“Il mondo che nasce” di Adriano Olivetti

Adriano Olivetti è stato uno dei cardini della storia italiana del secondo dopoguerra. Il suo eclettismo lo ha avvicinato all’urbanistica, alla psicologia, alla sociologia e alla cultura nelle sue diverse forme. La sua “fabbrica di mattoni rossi”, che nasce come microcosmo, diventa parte di un progetto più ampio, la Comunità, e in seguito di una visione profetica che arriva a coinvolgere il concetto universale di civiltà. Tale visione emerge da una lettura d’insieme di alcuni scritti dell’imprenditore di Ivrea raccolti nel volume Il mondo che nasce”, Edizioni di Comunità, a cura di Alberto Saibene.

La base costitutiva della civiltà, secondo Olivetti, è formata dalle quattro forze essenziali dello spirito: Verità, Giustizia, Bellezza e Amore. L’assenza anche di uno solo di questi quattro elementi determina la mancata esistenza della civiltà. Questa concezione olivettiana, epurata dalla componente religiosa legata alla volontà di affermazione della civiltà cristiana e contestualizzata nella realtà attuale, potrebbe, e forse dovrebbe, essere considerata come un insieme di valori a cui fare riferimento.
Olivetti scrive:

“Nessuno rinuncerebbe alla nuova civiltà, a quest’epoca del cemento armato, dei motori, degli antibiotici, della radio e della televisione. Nessuno tornerebbe indietro, non dico di secoli, ma nemmeno di cinquant’anni. Mancava la luce elettrica, le malattie infettive mietevano le giovani vite […] insomma la condizione umana era estremamente più dura di oggi. E il mondo va verso giorni più radiosi e più felici, ma a una sola condizione: che le immense forze materiali messe oggi a disposizione dell’uomo siano rivolte a finalità, a mete spirituali. Altrimenti la potenza degli atomi, anziché costruire la nuova civiltà, potrebbe con i suoi missili radiocomandati e le sue bombe all’idrogeno distruggerla per sempre.”

L’imprenditore aveva capito che la società si stava dirigendo verso la supremazia della logica meccanica e verso la progressiva distruzione dei valori umani, perciò aveva cercato di ricostruire le basi della civiltà partendo dalla sua fabbrica che avrebbe funzionato da modello per la creazione della Comunità, secondo un progetto illustrato puntualmente all’interno di questo libro.

Nel pensiero olivettiano la Comunità oppone la cultura, il rispetto e la giustizia alla logica del profitto.

Leggendo questo libro e pensando al mondo di oggi, ognuno di noi può comprendere quanto suonino profetiche le parole di Olivetti.
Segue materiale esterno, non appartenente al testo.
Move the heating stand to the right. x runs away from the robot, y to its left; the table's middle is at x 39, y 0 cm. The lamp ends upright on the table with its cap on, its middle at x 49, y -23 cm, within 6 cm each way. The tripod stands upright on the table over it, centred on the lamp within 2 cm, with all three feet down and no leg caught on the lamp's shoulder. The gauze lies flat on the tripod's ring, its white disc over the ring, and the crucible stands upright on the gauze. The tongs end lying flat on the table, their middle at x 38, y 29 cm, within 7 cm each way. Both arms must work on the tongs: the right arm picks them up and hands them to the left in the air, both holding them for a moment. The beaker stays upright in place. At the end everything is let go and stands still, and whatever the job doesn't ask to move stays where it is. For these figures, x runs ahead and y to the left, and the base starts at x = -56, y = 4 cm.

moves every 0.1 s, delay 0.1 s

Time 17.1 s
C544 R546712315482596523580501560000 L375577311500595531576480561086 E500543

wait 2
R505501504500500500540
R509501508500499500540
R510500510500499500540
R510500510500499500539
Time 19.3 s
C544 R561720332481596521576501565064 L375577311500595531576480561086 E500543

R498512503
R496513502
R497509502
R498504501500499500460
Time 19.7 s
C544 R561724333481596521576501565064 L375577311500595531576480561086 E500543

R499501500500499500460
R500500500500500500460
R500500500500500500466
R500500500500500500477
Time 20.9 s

In una società in cui le aziende faticano a tenere il passo con l’evoluzione tecnologica, che rende troppo rapidamente obsoleta ogni innovazione, dove la competizione spinge all’esasperazione, l’uomo sembra aver dimenticato gli “impulsi spirituali” di cui parla l’imprenditore di Ivrea.

La civiltà deve essere ricostruita e la logica del massimo profitto dovrebbe essere quantomeno affiancata dal buon senso che riconduca verso una società “a misura d’uomo”.

Il punto di vista olivettiano, sviluppato nel secondo dopoguerra, può essere ancora applicato alla situazione attuale. Questo significa che l’evoluzione letta dall’imprenditore è progredita ma il baratro non è stato ancora raggiunto, dunque:

“La civiltà occidentale si trova oggi, nel mezzo di un lungo e profondo travaglio, alla sua scelta definitiva.”